Lecture Notes: Preparation of Triphenylmethanol via Grignard Reaction

Introduction

• Experiment: Preparing triphenylmethanol using the Grignard reaction.
• Significance: Common experiment in undergraduate organic chemistry, noted for sensitivity to moisture.
• Reactants:
  • Bromobenzene
  • Magnesium
  • Ethyl benzoate
• Solvent: Very dry diethyl ether or tetrahydrofuran.

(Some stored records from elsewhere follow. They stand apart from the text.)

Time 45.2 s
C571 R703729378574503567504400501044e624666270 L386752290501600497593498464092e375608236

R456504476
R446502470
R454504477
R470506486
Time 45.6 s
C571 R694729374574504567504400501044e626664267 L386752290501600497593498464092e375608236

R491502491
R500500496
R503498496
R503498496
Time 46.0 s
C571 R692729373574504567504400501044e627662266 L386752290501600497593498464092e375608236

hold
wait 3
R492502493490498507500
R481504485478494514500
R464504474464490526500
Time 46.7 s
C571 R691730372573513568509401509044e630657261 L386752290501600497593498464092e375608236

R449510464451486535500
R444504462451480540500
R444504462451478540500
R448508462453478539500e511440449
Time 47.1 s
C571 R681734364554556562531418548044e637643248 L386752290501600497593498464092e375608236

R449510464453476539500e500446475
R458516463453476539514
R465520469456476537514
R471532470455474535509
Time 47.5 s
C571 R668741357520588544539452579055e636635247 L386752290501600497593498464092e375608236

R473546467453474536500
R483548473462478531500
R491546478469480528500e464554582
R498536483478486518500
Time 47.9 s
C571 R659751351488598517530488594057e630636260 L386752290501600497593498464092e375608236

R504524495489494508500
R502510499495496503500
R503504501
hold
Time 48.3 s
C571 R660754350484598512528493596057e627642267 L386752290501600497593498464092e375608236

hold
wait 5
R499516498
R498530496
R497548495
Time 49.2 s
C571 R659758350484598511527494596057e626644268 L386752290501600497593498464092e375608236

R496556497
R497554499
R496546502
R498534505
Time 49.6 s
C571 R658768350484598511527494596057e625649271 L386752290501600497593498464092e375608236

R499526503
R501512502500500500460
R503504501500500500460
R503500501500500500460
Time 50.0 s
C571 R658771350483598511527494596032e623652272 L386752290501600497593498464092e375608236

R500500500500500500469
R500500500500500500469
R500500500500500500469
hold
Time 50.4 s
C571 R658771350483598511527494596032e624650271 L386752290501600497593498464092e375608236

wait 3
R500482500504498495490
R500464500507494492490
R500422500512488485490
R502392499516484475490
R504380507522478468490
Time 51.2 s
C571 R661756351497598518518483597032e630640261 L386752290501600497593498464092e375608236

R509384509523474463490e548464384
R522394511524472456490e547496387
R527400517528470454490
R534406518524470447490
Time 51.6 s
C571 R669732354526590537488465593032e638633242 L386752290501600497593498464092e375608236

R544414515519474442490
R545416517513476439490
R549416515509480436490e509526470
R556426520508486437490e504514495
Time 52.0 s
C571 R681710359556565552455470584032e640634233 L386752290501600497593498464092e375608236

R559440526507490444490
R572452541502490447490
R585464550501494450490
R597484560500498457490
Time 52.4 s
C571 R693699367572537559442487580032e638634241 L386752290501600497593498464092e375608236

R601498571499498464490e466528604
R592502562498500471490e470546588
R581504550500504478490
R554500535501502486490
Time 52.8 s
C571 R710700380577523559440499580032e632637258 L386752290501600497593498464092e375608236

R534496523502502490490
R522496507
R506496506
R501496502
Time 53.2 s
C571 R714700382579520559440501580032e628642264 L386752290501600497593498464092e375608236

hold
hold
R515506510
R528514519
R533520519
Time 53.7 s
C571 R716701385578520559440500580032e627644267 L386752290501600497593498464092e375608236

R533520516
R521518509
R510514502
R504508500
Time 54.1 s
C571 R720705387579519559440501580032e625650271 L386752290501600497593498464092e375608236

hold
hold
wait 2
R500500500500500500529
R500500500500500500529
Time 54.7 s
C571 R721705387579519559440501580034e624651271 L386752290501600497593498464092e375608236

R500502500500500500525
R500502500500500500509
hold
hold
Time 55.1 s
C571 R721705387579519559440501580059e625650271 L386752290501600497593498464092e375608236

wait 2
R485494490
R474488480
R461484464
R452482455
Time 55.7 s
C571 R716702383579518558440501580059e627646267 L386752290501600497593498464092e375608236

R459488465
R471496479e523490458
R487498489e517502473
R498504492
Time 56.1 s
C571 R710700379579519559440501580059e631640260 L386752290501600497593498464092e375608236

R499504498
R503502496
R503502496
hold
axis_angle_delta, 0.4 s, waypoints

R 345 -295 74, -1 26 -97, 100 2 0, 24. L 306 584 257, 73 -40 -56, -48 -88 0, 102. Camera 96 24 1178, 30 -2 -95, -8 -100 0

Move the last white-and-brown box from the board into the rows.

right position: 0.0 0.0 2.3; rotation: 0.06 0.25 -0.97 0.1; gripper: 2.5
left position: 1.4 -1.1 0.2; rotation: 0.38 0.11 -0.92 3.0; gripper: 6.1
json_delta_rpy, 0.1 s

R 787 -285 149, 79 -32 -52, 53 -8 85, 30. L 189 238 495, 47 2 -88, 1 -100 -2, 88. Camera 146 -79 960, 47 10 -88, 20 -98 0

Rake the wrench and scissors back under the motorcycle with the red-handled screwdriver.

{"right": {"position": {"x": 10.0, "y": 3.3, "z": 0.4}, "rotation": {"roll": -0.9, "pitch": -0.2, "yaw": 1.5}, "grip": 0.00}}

Grignard Reaction Overview

• Organometallic Reagent: Phenylmagnesium bromide.
  • Acts as a carbanion equivalent and strong nucleophile.
• Reaction Process:
  • Step 1: Bromobenzene reacts with magnesium to form phenylmagnesium bromide.
  • Step 2: Phenylmagnesium bromide reacts with ethyl benzoate to form benzophenone.
  • Step 3: Second equivalent of phenylmagnesium bromide reacts to form the alkoxide of triphenylmethanol.
  • Step 4: Acidic workup converts the alkoxide to triphenylmethanol.

Procedure

• Preparation:

  • All reagents must be distilled and dried.
  • Bromobenzene dried over calcium chloride and distilled.
  • Ether fractionated from starting fluid, dried over sodium, and distilled.

• Glassware Preparation:

  • Flame dry the apparatus using a propane torch to remove moisture.
  • Use a vacuum pump and calcium chloride drying tube to remove moist air.

• Magnesium Preparation:

  • Magnesium turnings (2.43g, 100mmol).
  • Surface oxide layer removed by crushing.
  • Iodine added to promote reaction start.

• Reaction Setup:

  • Mix magnesium with iodine in a flask.
  • Sublime iodine onto magnesium to increase reactivity.
  • Use ether without ignition sources due to explosion risk.
  • Gradual addition of bromobenzene in ether to magnesium.

• Reflux Conditions:

  • Maintain reaction and apply warm water bath after boiling stops to ensure Grignard formation.

Reaction Workup

• Addition of Electrophile:

  • Slowly add ethyl benzoate dissolved in ether to Grignard reagent.

• Ending Reaction:

  • Reaction mixture becomes biphasic.
  • Add to sulfuric acid solution to neutralize and separate layers.

• Purification:

  • Use separatory funnel to remove aqueous layer containing inorganic salts.
  • Wash organic layer with sulfuric acid and brine to remove impurities.
  • Dry with magnesium sulfate and filter.
  • Recrystallization using hexanes to purify product.

Results

• Final Product: 5.84 grams of triphenylmethanol.
• Yield: 45%, noted as low, potential improvements identified.
• Purity: Initial melting point tests indicate high purity in first crop of crystals.

Reaction Mechanism

• Formation of Grignard Reagent:

  • Single electron transfer (SET) mechanism involving bromobenzene and magnesium.
  • Possibility of biphenyl impurity through dimerization.

• Reaction with Carbonyl:

  • Attack of phenylmagnesium bromide on carbonyl carbon of ethyl benzoate.
  • Formation of benzophenone and subsequent reaction to form triphenylmethanol.

Side Reactions and Impurities

• Biphenyl Formation: Not primarily through direct reaction with bromobenzene.
• Transition Metal Contaminants: May catalyze coupling reactions leading to biphenyl impurities.

Conclusion

• Challenges: Managing moisture and purity of reactants, achieving high yield.
• Achievements: Successful execution of Grignard reaction in non-lab environment.

References

• Referenced paper: "An Improved Preparation of a Grignard Reagent" from JChemEd, Volume 64, page 179.
• Mention of OrgSyn preparation of triphenylmethanol ("triphenylcarbinol").

The lecture provided in-depth insights into the Grignard reaction's complexities and practical challenges faced during experimental procedures.